Fuente de la vida verdadera

Al encarnarse, el Señor nos dio vida en abundancia, especialmente por la insondable dádiva de la gracia divina, que supera en valor a cualquier manifestación de la existencia natural sobre la tierra.

Evangelio del V Domingo de Cuaresma

En aquel tiempo, las hermanas de Lázaro le mandaron recado a Jesús diciendo: «Señor, el que tú amas está enfermo». Jesús, al oírlo, dijo: «Esta enfermedad no es para la muerte, sino que servirá para la gloria de Dios, para que el Hijo de Dios sea glorificado por ella». Jesús amaba a Marta, a su hermana y a Lázaro. Cuando se enteró de que estaba enfermo se quedó todavía dos días donde estaba.

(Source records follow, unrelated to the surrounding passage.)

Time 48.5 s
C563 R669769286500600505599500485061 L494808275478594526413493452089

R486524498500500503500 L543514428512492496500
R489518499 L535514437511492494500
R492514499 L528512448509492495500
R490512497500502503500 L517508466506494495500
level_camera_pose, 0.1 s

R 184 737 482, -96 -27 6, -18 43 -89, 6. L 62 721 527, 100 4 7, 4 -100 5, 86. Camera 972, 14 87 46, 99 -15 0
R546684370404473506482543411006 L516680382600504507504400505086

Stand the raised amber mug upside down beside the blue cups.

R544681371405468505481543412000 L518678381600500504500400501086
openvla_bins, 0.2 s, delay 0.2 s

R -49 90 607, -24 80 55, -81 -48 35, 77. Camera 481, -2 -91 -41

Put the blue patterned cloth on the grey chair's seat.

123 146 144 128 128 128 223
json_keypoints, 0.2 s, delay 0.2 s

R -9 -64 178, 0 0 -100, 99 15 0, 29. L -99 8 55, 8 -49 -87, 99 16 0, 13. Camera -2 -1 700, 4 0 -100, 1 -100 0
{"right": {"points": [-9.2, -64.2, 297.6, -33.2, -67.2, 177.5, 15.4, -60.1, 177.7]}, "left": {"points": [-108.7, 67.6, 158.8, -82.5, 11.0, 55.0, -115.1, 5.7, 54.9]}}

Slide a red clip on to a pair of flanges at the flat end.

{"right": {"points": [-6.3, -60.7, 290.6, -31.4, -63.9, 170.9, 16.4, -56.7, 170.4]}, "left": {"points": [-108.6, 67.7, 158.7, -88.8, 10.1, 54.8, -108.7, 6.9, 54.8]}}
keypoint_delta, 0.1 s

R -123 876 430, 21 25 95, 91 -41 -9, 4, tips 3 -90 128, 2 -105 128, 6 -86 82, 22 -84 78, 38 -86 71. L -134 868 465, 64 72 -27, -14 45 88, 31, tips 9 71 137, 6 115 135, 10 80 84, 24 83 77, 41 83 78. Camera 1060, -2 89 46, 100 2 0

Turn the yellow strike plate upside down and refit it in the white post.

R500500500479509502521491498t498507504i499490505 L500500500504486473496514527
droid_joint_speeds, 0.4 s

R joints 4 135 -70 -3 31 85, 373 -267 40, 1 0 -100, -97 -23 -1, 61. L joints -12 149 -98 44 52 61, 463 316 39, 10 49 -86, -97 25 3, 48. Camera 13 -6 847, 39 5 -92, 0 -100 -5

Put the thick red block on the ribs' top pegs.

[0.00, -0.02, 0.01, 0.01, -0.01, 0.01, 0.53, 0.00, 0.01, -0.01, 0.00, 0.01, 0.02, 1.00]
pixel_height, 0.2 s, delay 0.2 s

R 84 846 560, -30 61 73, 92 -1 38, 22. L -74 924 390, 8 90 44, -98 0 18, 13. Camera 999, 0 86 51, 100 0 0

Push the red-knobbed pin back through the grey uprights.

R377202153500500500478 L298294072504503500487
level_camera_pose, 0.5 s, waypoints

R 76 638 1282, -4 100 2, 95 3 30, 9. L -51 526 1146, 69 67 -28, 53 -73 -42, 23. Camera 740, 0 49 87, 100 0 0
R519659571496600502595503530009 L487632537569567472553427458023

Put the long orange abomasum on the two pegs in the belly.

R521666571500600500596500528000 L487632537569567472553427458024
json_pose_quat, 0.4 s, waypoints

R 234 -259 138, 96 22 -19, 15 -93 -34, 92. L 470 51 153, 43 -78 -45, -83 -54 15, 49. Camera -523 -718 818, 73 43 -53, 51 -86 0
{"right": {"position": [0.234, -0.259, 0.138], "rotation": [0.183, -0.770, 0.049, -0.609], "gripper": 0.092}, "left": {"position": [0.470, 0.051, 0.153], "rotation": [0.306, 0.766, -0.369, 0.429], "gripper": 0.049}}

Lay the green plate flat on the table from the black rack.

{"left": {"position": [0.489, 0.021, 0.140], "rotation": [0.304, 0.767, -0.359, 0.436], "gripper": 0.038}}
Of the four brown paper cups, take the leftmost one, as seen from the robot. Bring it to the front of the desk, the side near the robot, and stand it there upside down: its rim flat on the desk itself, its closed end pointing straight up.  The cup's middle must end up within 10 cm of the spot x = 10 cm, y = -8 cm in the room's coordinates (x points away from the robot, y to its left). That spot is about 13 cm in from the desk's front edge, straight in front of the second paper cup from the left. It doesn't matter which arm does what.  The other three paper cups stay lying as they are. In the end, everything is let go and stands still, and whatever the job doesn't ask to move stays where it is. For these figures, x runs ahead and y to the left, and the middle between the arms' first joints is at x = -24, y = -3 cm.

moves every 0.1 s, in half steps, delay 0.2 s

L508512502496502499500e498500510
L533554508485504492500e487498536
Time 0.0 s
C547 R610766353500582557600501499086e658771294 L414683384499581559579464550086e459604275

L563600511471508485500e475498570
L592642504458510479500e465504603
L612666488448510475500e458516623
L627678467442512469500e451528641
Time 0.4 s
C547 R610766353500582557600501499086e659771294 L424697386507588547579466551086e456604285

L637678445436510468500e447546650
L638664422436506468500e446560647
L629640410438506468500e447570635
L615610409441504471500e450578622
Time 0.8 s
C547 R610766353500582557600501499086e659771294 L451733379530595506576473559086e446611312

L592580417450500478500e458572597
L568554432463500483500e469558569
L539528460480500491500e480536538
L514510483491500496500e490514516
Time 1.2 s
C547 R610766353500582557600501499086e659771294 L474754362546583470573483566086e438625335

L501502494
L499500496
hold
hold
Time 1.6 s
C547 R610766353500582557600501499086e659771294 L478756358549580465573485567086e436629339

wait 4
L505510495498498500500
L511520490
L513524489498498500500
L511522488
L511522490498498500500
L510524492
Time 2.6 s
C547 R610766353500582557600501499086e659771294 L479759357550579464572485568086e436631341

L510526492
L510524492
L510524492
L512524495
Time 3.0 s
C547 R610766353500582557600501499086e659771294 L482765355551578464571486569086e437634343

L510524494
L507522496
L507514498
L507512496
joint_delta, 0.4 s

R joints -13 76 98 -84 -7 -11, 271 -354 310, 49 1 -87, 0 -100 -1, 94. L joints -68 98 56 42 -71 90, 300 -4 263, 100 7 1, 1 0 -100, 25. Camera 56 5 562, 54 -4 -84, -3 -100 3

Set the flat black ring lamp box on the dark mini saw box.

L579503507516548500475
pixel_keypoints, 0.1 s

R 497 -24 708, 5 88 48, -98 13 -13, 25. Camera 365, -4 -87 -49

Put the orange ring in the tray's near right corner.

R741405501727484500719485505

Sólo entonces dijo a sus discípulos: «Vamos otra vez a Judea».

17 Cuando Jesús llegó, Lázaro llevaba ya cuatro días enterrado. 20 Cuando Marta se enteró de que llegaba Jesús, salió a su encuentro, mientras María se quedó en casa. 21 Y dijo Marta a Jesús: «Señor, si hubieras estado aquí no habría muerto mi hermano. 22 Pero aún ahora sé que todo lo que pidas a Dios, Dios te lo concederá». 23 Jesús le dijo: «Tu hermano resucitará». 24 Marta respondió: «Sé que resucitará en la resurrección en el último día». 25 Jesús le dijo: «Yo soy la resurrección y la vida: el que cree en mí, aunque haya muerto, vivirá; 26 y el que está vivo y cree en mí, no morirá para siempre. ¿Crees esto?». 27 Ella le contestó: «Sí, Señor: yo creo que tú eres el Cristo, el Hijo de Dios, el que tenía que venir al mundo».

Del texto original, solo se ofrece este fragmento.